Tard dans la vie de Pierre Reverdy (1889-1960)

 

  • Je le revois rue Cortot dans ce temps de misère et de violence, un hiver qu'il régnait chez lui un froid terrible, sa femme malade, et dans le logement au-dessus ce diable d'Utrillo qui faisait du boucan, c'était à tuer. Il y avait dans les yeux noirs de Reverdy un feu de colère comme je n'en avais jamais vu nulle part, peut-être les sarments brûlés au milieu des vignes à la nuit.

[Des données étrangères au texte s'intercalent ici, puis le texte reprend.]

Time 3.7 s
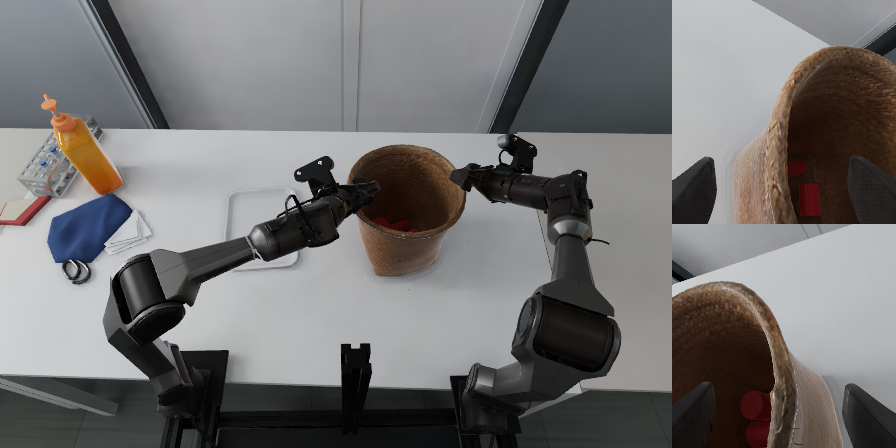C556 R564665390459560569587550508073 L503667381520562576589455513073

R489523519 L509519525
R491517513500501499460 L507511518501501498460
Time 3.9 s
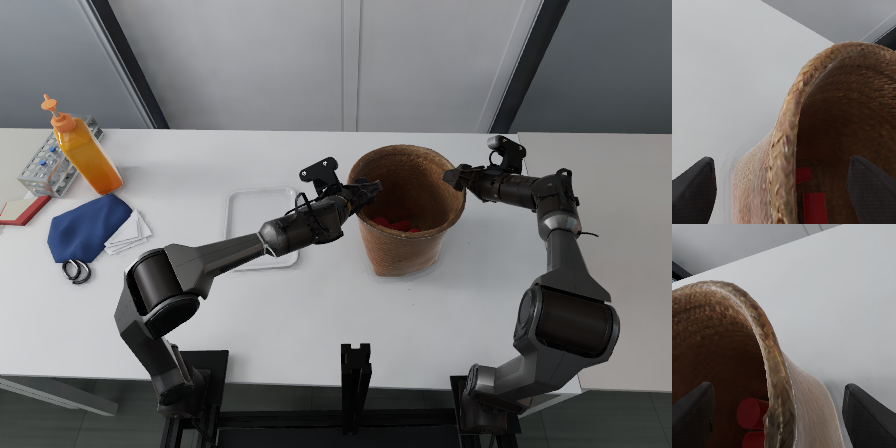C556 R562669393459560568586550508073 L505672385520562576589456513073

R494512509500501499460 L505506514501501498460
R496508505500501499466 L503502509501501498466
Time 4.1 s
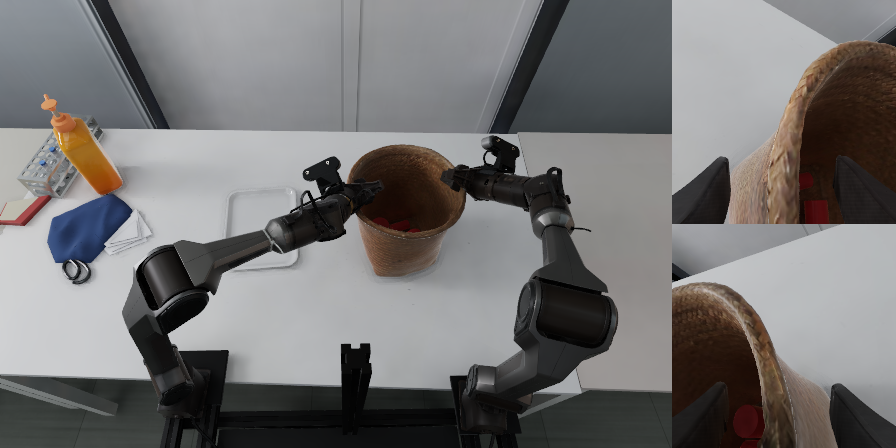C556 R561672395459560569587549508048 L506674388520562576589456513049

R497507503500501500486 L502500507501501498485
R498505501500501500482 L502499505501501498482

Je me rappelle ce jour où il lui avait fallu vendre à un de ces hommes riches qui aiment tant l'art un petit Braque qui n'était pas seulement pour lui un tableau, et comme à la dernière minute de se dépouiller, il avait farouchement saisi la toile et l'avait baisée de ses lèvres, à la stupéfaction de l'amateur éclairé.
    Louis Aragon


     

     

     

                                            

 

 

Si tu vas sur la terre où rien n'est dépoli
Le sucre de tes lèvres sur les pierres solaires
Les tiges dégarnies des pensées millénaires
Et le cour agrandi

Au premier tournant du paysage sous le ciel
Le ciel vert
Le ciel dur
Le ciel qui pèse ou qui fuit

Mais ce matin je me jette sur l'horizon qui tourne
Sur les trous de clarté de la terre qui roule
Et sur les pas pressés de cette mer qui coule
Avec toute ma vie cruelle et oppressée

Ce matin tout est lavé par les éponges de la nuit
Les yeux neufs regardent les meubles de la terre
Les arbres bien taillés dans leurs socles de pierres
Et les nuages blancs dans leur cage de verre

Ma douleur enfouie
Car les sentiments sont trop grands pour ce corps trop
Étroit
La chair est étirée par l'esprit qui s'évade
Et les cris étouffés dans la rumeur des caves
Où ma lumière arrive à peine et meurt de froid

Il suffit d'un mouvement imperceptible de tes lèvres
D'un changement dans la clarté de ton regard
D'un muscle sous la peau qui danse
Ou encore d'un geste de tendresse qui arrive en retard
Tout est changé
Les règles de la vie deviennent noires
Le jeu à mal tourné
Et je travail dans l'espoir
Qu'aucune récompense ne me sera donnée.